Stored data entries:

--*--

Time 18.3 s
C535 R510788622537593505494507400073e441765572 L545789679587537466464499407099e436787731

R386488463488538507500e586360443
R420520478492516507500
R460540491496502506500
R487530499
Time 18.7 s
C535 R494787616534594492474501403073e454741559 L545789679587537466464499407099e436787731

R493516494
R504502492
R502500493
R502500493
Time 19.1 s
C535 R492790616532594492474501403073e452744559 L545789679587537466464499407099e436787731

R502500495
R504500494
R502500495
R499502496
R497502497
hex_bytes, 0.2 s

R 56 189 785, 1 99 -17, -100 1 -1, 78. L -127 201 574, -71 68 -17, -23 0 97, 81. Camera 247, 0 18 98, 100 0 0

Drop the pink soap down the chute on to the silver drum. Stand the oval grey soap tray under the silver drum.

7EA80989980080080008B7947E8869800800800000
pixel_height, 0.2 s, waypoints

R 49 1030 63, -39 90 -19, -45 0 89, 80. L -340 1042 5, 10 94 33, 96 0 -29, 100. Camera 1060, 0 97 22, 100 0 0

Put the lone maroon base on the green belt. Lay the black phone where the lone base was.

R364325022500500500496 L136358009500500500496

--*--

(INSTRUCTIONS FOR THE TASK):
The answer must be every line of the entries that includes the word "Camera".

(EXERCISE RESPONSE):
R 56 189 785, 1 99 -17, -100 1 -1, 78. L -127 201 574, -71 68 -17, -23 0 97, 81. Camera 247, 0 18 98, 100 0 0
R 49 1030 63, -39 90 -19, -45 0 89, 80. L -340 1042 5, 10 94 33, 96 0 -29, 100. Camera 1060, 0 97 22, 100 0 0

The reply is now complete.